Pero a Roszak no parece importarle especialmente si la contracultura da al zen un tratamiento adecuado o no. En su opinión, el tema de la autenticidad es lo de menos; lo realmente importante es haber creído que la filosofía zen iba a ser la panacea. Cuando se trata de liberarse del «orden triste, codicioso y egoísta de nuestra sociedad tecnológica», cada uno tiene que capear el temporal por su cuenta. ¿Quién sabe si lo bueno era la versión zen de Kerouac y Ginsberg o el hinduismo de los Beatles y The Who? Lo importante es que ambos proporcionaban un soporte válido para rechazar la represión cultural y encauzar la rebeldía espiritual.

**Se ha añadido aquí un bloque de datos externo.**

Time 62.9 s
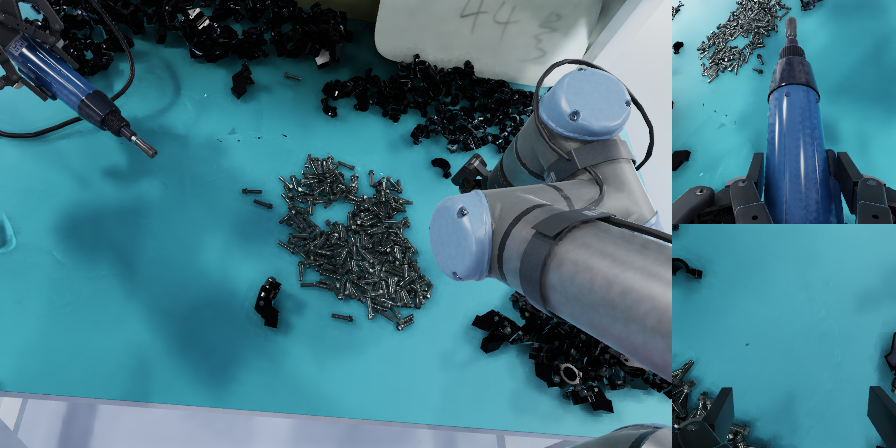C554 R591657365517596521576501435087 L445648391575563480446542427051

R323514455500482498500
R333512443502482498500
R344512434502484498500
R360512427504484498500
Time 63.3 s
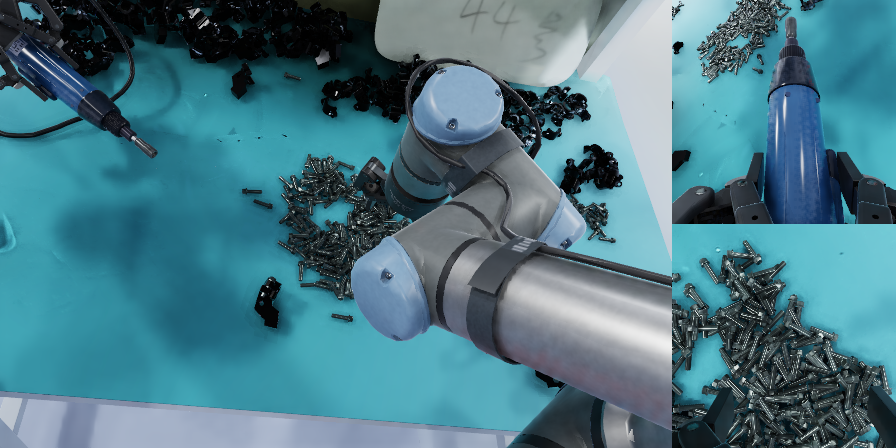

Tal como lo ve Roszak, toda cultura, por secular y tecnocrática que sea, necesita algún tipo de misterio o tradición que unifique a la sociedad civil. Este nexo puede ser de dos tipos: la manipulación que se impone desde arriba y la opción voluntaria que libera a la mente, encaminándola hacia la exploración y la imaginación. El destino de nuestra sociedad es ser heredera de la tradición y el misterio de la cristiandad. Según Roszak, la contracultura nos ha acercado a culturas orientales que nos han aportado verdaderas vías de liberación espiritual, no sólo la pseudoliberación ofrecida por nuestras iglesias locales.